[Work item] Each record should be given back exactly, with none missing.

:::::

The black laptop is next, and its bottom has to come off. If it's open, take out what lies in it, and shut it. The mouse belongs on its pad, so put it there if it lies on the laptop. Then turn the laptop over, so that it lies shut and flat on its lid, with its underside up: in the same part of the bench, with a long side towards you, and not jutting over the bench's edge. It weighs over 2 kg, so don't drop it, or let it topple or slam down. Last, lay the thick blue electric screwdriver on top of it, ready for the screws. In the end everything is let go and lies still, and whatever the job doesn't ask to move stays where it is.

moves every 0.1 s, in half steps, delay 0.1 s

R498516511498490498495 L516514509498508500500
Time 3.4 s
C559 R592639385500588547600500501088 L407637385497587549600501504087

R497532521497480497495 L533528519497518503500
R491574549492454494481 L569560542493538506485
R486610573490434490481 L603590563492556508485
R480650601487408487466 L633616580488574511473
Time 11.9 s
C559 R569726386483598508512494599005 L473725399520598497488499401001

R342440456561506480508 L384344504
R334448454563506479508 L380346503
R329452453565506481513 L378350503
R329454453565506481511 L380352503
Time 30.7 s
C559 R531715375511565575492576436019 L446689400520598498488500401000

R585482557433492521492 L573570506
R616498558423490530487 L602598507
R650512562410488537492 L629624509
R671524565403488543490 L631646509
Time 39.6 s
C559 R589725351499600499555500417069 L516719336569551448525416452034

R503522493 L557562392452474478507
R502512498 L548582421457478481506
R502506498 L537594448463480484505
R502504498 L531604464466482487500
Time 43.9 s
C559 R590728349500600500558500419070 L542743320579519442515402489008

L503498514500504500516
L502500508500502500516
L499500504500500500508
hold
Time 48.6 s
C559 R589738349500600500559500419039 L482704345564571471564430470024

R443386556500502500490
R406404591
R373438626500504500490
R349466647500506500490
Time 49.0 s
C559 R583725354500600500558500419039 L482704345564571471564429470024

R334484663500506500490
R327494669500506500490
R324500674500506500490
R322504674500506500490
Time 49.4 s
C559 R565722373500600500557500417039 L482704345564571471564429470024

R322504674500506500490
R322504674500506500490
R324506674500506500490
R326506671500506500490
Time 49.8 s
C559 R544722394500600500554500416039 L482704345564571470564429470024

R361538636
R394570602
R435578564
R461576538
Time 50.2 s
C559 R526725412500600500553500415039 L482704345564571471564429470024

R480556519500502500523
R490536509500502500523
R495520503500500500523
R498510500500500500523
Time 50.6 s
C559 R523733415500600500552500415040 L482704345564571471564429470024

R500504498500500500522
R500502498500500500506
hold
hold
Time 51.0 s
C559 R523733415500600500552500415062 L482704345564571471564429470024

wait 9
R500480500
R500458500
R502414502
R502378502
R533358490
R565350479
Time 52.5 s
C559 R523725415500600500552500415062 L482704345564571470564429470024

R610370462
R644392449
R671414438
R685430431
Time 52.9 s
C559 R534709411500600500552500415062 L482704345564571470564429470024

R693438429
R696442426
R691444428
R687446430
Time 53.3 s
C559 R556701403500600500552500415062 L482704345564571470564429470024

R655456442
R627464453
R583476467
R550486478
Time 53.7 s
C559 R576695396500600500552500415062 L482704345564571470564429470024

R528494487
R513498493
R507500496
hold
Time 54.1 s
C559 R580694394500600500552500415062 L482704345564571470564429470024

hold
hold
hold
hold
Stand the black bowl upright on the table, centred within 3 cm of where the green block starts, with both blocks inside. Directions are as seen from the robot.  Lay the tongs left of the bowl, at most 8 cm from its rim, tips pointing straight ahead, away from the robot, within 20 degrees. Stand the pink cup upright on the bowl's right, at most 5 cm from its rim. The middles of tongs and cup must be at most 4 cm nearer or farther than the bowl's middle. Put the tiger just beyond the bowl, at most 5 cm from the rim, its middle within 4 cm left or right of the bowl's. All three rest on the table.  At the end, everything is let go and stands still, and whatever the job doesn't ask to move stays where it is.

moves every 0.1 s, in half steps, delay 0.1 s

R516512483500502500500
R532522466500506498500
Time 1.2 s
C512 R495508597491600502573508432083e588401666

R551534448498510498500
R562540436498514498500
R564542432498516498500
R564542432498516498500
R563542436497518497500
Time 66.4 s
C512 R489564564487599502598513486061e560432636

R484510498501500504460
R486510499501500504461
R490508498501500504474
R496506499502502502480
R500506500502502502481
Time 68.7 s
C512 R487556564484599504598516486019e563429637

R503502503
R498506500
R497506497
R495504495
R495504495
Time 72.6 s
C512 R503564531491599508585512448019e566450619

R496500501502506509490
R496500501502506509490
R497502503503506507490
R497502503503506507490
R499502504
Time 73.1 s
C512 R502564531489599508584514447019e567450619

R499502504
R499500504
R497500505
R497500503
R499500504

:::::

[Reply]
The black laptop is next, and its bottom has to come off. If it's open, take out what lies in it, and shut it. The mouse belongs on its pad, so put it there if it lies on the laptop. Then turn the laptop over, so that it lies shut and flat on its lid, with its underside up: in the same part of the bench, with a long side towards you, and not jutting over the bench's edge. It weighs over 2 kg, so don't drop it, or let it topple or slam down. Last, lay the thick blue electric screwdriver on top of it, ready for the screws. In the end everything is let go and lies still, and whatever the job doesn't ask to move stays where it is.

moves every 0.1 s, in half steps, delay 0.1 s

R498516511498490498495 L516514509498508500500
Time 3.4 s
C559 R592639385500588547600500501088 L407637385497587549600501504087

R497532521497480497495 L533528519497518503500
R491574549492454494481 L569560542493538506485
R486610573490434490481 L603590563492556508485
R480650601487408487466 L633616580488574511473
Time 11.9 s
C559 R569726386483598508512494599005 L473725399520598497488499401001

R342440456561506480508 L384344504
R334448454563506479508 L380346503
R329452453565506481513 L378350503
R329454453565506481511 L380352503
Time 30.7 s
C559 R531715375511565575492576436019 L446689400520598498488500401000

R585482557433492521492 L573570506
R616498558423490530487 L602598507
R650512562410488537492 L629624509
R671524565403488543490 L631646509
Time 39.6 s
C559 R589725351499600499555500417069 L516719336569551448525416452034

R503522493 L557562392452474478507
R502512498 L548582421457478481506
R502506498 L537594448463480484505
R502504498 L531604464466482487500
Time 43.9 s
C559 R590728349500600500558500419070 L542743320579519442515402489008

L503498514500504500516
L502500508500502500516
L499500504500500500508
hold
Time 48.6 s
C559 R589738349500600500559500419039 L482704345564571471564430470024

R443386556500502500490
R406404591
R373438626500504500490
R349466647500506500490
Time 49.0 s
C559 R583725354500600500558500419039 L482704345564571471564429470024

R334484663500506500490
R327494669500506500490
R324500674500506500490
R322504674500506500490
Time 49.4 s
C559 R565722373500600500557500417039 L482704345564571471564429470024

R322504674500506500490
R322504674500506500490
R324506674500506500490
R326506671500506500490
Time 49.8 s
C559 R544722394500600500554500416039 L482704345564571470564429470024

R361538636
R394570602
R435578564
R461576538
Time 50.2 s
C559 R526725412500600500553500415039 L482704345564571471564429470024

R480556519500502500523
R490536509500502500523
R495520503500500500523
R498510500500500500523
Time 50.6 s
C559 R523733415500600500552500415040 L482704345564571471564429470024

R500504498500500500522
R500502498500500500506
hold
hold
Time 51.0 s
C559 R523733415500600500552500415062 L482704345564571471564429470024

wait 9
R500480500
R500458500
R502414502
R502378502
R533358490
R565350479
Time 52.5 s
C559 R523725415500600500552500415062 L482704345564571470564429470024

R610370462
R644392449
R671414438
R685430431
Time 52.9 s
C559 R534709411500600500552500415062 L482704345564571470564429470024

R693438429
R696442426
R691444428
R687446430
Time 53.3 s
C559 R556701403500600500552500415062 L482704345564571470564429470024

R655456442
R627464453
R583476467
R550486478
Time 53.7 s
C559 R576695396500600500552500415062 L482704345564571470564429470024

R528494487
R513498493
R507500496
hold
Time 54.1 s
C559 R580694394500600500552500415062 L482704345564571470564429470024

hold
hold
hold
hold
Stand the black bowl upright on the table, centred within 3 cm of where the green block starts, with both blocks inside. Directions are as seen from the robot.  Lay the tongs left of the bowl, at most 8 cm from its rim, tips pointing straight ahead, away from the robot, within 20 degrees. Stand the pink cup upright on the bowl's right, at most 5 cm from its rim. The middles of tongs and cup must be at most 4 cm nearer or farther than the bowl's middle. Put the tiger just beyond the bowl, at most 5 cm from the rim, its middle within 4 cm left or right of the bowl's. All three rest on the table.  At the end, everything is let go and stands still, and whatever the job doesn't ask to move stays where it is.

moves every 0.1 s, in half steps, delay 0.1 s

R516512483500502500500
R532522466500506498500
Time 1.2 s
C512 R495508597491600502573508432083e588401666

R551534448498510498500
R562540436498514498500
R564542432498516498500
R564542432498516498500
R563542436497518497500
Time 66.4 s
C512 R489564564487599502598513486061e560432636

R484510498501500504460
R486510499501500504461
R490508498501500504474
R496506499502502502480
R500506500502502502481
Time 68.7 s
C512 R487556564484599504598516486019e563429637

R503502503
R498506500
R497506497
R495504495
R495504495
Time 72.6 s
C512 R503564531491599508585512448019e566450619

R496500501502506509490
R496500501502506509490
R497502503503506507490
R497502503503506507490
R499502504
Time 73.1 s
C512 R502564531489599508584514447019e567450619

R499502504
R499500504
R497500505
R497500503
R499500504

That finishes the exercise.